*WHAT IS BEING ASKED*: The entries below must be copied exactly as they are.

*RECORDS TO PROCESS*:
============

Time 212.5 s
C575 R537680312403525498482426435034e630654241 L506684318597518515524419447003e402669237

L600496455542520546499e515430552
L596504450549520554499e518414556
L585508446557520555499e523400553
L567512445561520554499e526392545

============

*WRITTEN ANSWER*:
Time 212.5 s
C575 R537680312403525498482426435034e630654241 L506684318597518515524419447003e402669237

L600496455542520546499e515430552
L596504450549520554499e518414556
L585508446557520555499e523400553
L567512445561520554499e526392545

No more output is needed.